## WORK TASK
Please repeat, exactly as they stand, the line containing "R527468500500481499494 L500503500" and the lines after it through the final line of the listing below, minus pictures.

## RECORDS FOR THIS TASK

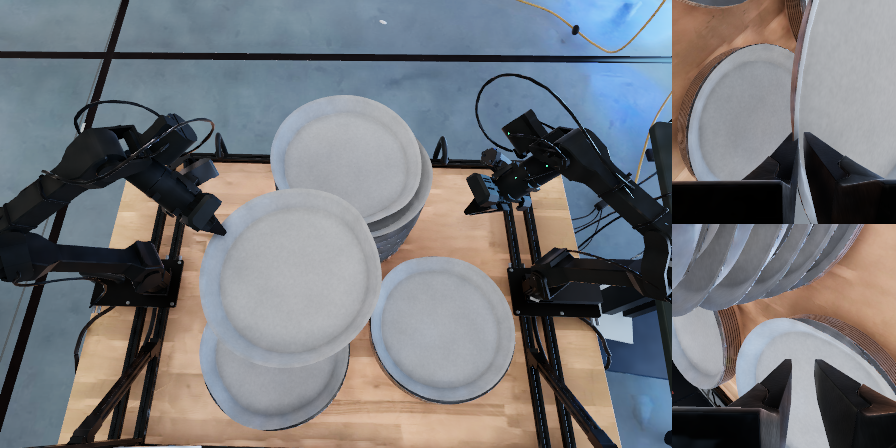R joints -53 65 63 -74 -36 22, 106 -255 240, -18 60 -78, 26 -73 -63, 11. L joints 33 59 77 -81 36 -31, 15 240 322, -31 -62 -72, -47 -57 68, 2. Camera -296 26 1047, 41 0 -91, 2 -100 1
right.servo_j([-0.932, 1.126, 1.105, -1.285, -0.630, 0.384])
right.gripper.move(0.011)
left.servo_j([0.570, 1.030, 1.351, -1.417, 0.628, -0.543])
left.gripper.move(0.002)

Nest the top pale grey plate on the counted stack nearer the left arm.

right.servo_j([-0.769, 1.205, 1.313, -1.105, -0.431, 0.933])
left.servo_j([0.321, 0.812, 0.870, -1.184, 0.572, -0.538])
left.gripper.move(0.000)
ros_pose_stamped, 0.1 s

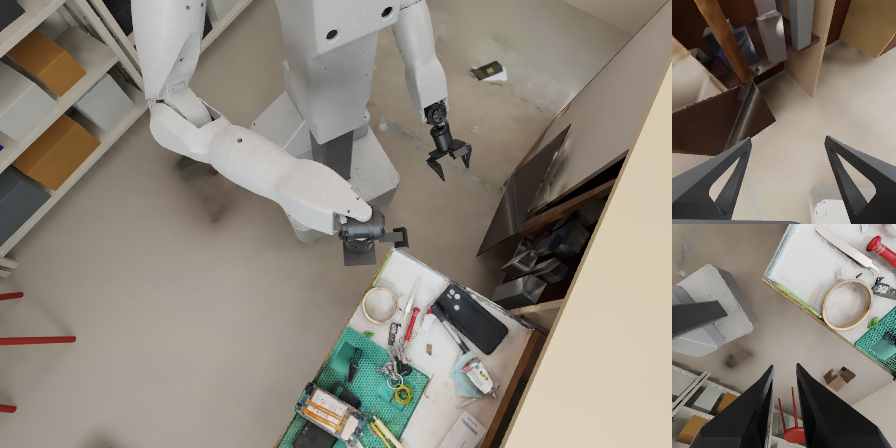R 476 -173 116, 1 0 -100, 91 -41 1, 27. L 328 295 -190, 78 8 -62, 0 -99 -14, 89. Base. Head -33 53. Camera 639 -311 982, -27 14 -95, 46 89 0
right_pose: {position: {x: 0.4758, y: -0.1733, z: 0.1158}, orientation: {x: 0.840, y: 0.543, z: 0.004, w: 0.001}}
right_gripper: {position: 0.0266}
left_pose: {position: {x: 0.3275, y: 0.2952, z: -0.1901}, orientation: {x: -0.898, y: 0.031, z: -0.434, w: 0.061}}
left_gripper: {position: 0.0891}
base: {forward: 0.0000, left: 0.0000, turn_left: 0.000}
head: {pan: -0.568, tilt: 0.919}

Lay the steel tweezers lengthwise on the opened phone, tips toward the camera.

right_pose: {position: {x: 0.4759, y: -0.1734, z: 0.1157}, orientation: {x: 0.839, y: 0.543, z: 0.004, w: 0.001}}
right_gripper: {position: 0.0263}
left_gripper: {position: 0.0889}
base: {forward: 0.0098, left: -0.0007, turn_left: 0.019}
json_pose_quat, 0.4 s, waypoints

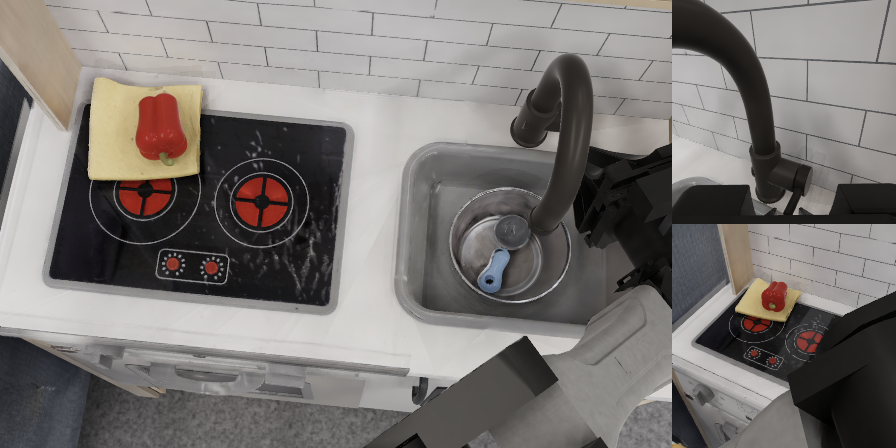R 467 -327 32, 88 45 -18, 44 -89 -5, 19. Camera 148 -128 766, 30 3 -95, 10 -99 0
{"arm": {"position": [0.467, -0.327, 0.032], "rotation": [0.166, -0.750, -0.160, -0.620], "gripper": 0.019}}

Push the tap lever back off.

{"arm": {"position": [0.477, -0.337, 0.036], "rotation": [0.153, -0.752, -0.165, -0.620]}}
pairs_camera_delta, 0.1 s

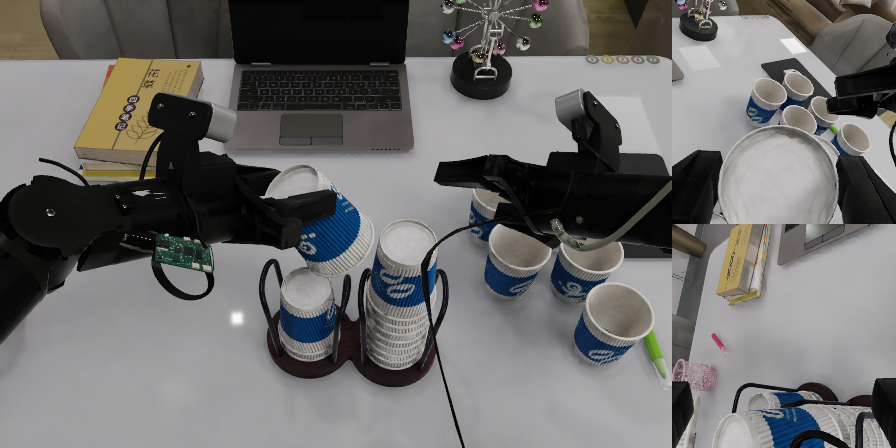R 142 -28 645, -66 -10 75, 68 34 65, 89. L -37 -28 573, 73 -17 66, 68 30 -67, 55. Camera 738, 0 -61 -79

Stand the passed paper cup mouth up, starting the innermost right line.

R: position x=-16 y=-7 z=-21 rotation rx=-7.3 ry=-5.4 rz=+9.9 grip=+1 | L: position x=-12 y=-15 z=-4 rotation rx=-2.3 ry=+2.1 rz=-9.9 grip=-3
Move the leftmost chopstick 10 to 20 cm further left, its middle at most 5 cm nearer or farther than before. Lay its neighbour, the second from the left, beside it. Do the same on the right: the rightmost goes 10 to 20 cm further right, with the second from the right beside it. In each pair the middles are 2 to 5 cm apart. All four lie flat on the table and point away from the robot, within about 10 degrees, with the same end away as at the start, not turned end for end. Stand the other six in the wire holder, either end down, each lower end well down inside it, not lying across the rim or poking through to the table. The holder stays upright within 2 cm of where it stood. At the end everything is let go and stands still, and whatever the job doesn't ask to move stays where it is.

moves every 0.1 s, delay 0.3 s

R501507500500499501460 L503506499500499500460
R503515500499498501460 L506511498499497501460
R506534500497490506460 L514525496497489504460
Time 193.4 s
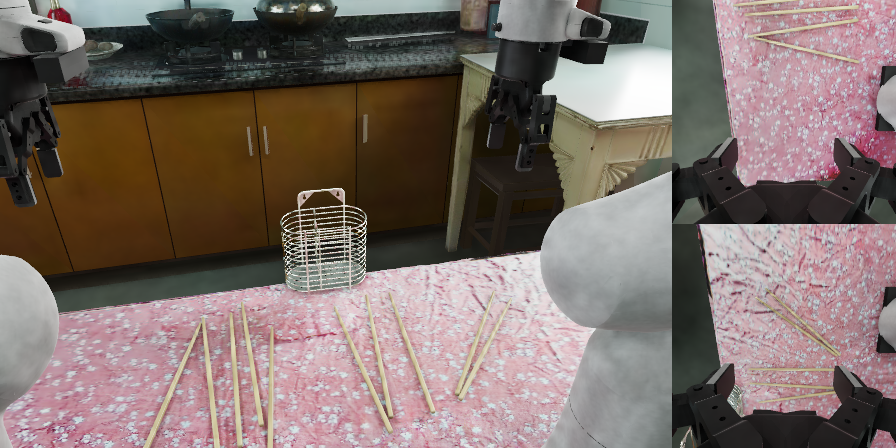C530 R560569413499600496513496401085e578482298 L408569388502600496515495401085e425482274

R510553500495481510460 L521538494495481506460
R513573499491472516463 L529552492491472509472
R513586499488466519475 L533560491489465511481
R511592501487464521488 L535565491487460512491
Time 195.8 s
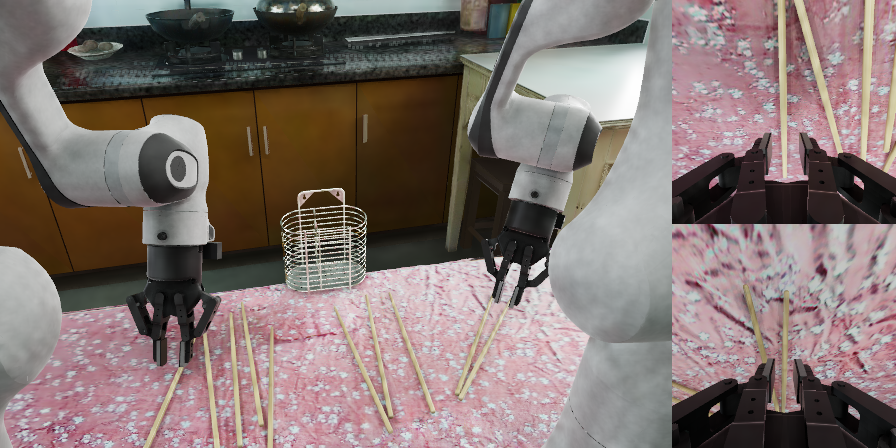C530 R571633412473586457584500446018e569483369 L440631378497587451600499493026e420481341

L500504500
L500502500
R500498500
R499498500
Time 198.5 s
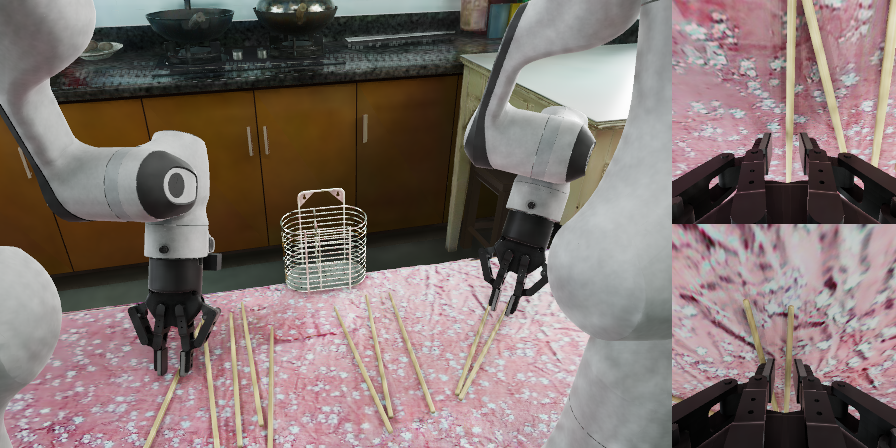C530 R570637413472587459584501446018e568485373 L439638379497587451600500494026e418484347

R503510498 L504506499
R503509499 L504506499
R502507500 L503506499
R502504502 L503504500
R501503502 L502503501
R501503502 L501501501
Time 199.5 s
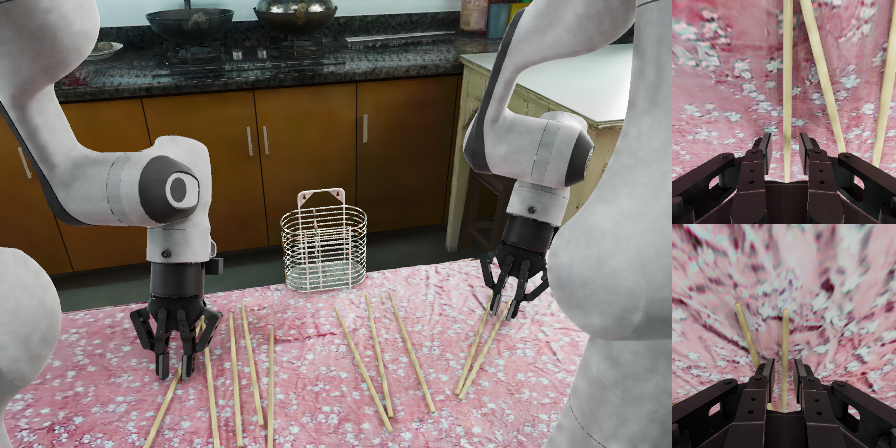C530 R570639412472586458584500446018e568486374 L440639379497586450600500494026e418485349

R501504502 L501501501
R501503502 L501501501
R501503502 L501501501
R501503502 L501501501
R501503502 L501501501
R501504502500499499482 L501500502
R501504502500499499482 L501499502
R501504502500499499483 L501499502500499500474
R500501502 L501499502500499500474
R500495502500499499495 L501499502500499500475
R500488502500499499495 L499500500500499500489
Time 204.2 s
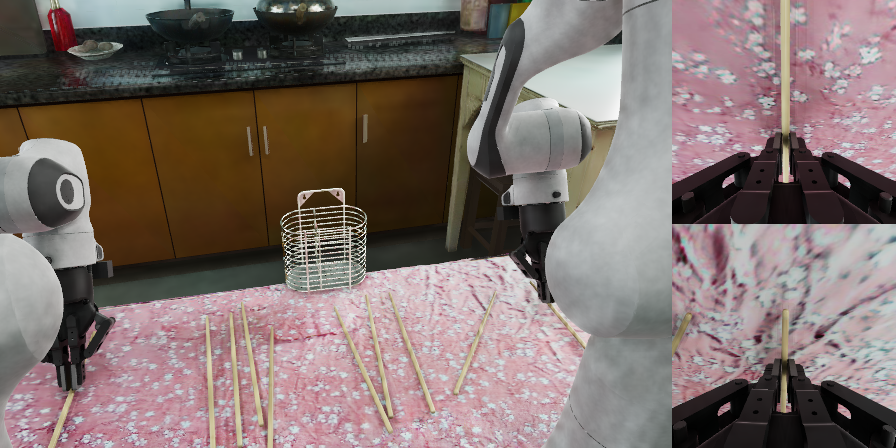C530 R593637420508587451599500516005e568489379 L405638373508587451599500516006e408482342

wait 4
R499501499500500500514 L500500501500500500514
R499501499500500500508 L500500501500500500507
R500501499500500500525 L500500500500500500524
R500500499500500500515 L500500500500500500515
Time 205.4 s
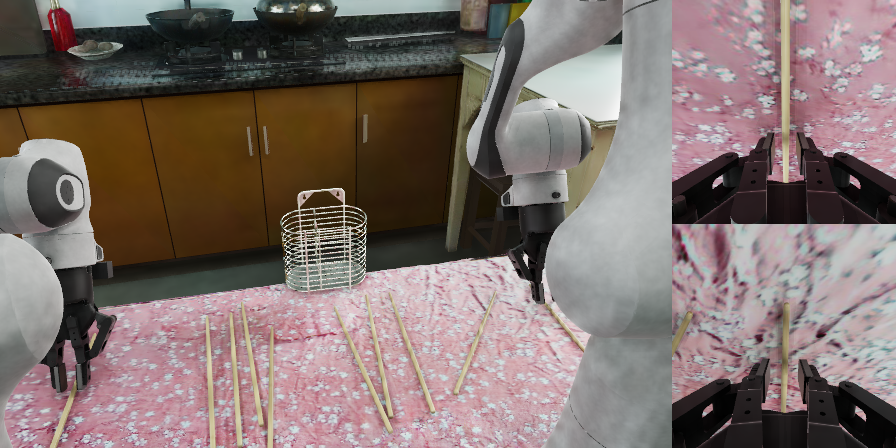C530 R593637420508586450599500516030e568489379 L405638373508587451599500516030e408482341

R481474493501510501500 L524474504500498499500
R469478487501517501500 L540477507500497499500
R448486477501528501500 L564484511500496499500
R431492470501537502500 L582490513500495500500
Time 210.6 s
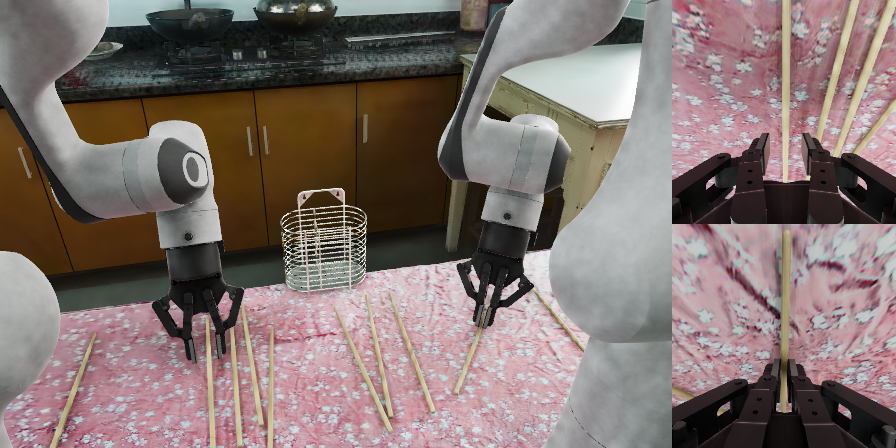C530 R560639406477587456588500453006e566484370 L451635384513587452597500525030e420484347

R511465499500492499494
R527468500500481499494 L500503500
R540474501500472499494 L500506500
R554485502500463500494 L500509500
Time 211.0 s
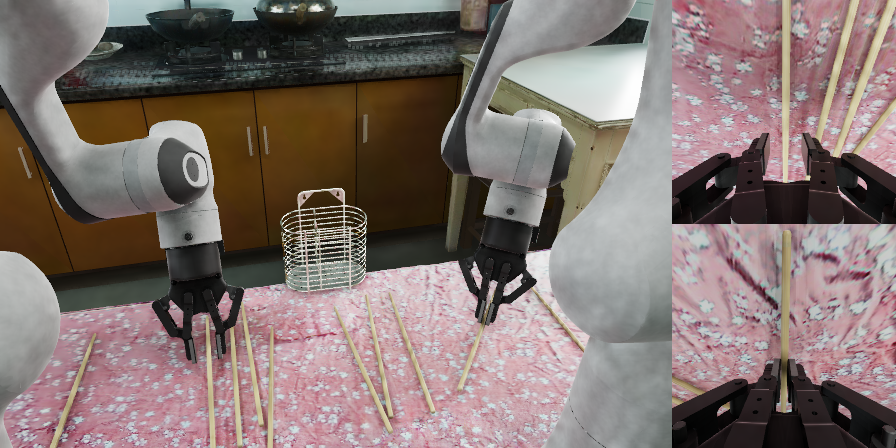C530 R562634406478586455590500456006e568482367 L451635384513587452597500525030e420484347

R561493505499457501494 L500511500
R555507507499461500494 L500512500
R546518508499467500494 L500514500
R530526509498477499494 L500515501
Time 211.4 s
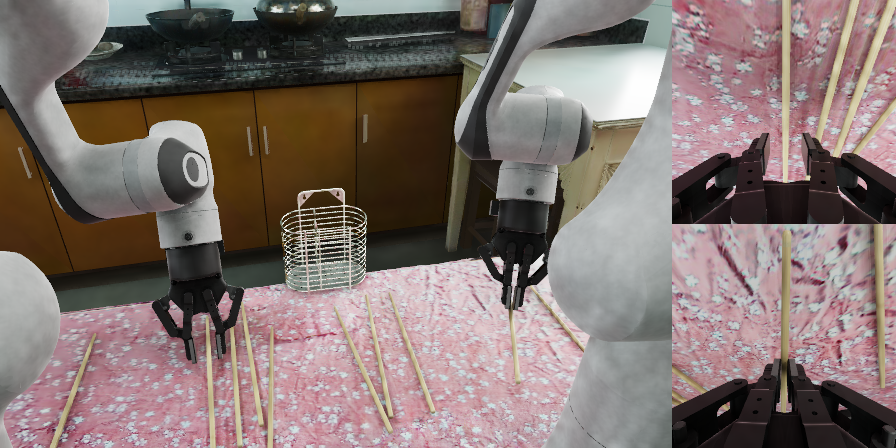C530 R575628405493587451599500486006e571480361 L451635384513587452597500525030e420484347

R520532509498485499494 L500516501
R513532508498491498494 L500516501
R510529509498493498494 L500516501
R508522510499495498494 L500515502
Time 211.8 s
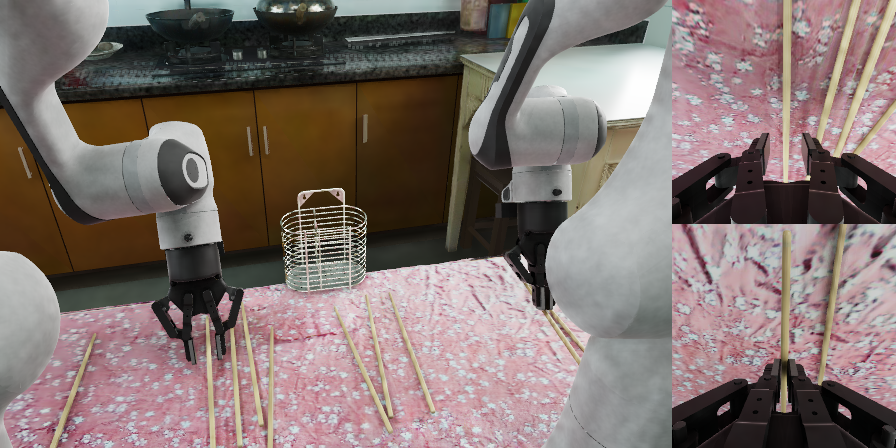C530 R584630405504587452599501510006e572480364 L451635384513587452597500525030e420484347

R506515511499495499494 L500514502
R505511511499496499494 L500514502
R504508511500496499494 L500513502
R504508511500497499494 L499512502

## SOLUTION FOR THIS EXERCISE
R527468500500481499494 L500503500
R540474501500472499494 L500506500
R554485502500463500494 L500509500
Time 211.0 s
C530 R562634406478586455590500456006e568482367 L451635384513587452597500525030e420484347

R561493505499457501494 L500511500
R555507507499461500494 L500512500
R546518508499467500494 L500514500
R530526509498477499494 L500515501
Time 211.4 s
C530 R575628405493587451599500486006e571480361 L451635384513587452597500525030e420484347

R520532509498485499494 L500516501
R513532508498491498494 L500516501
R510529509498493498494 L500516501
R508522510499495498494 L500515502
Time 211.8 s
C530 R584630405504587452599501510006e572480364 L451635384513587452597500525030e420484347

R506515511499495499494 L500514502
R505511511499496499494 L500514502
R504508511500496499494 L500513502
R504508511500497499494 L499512502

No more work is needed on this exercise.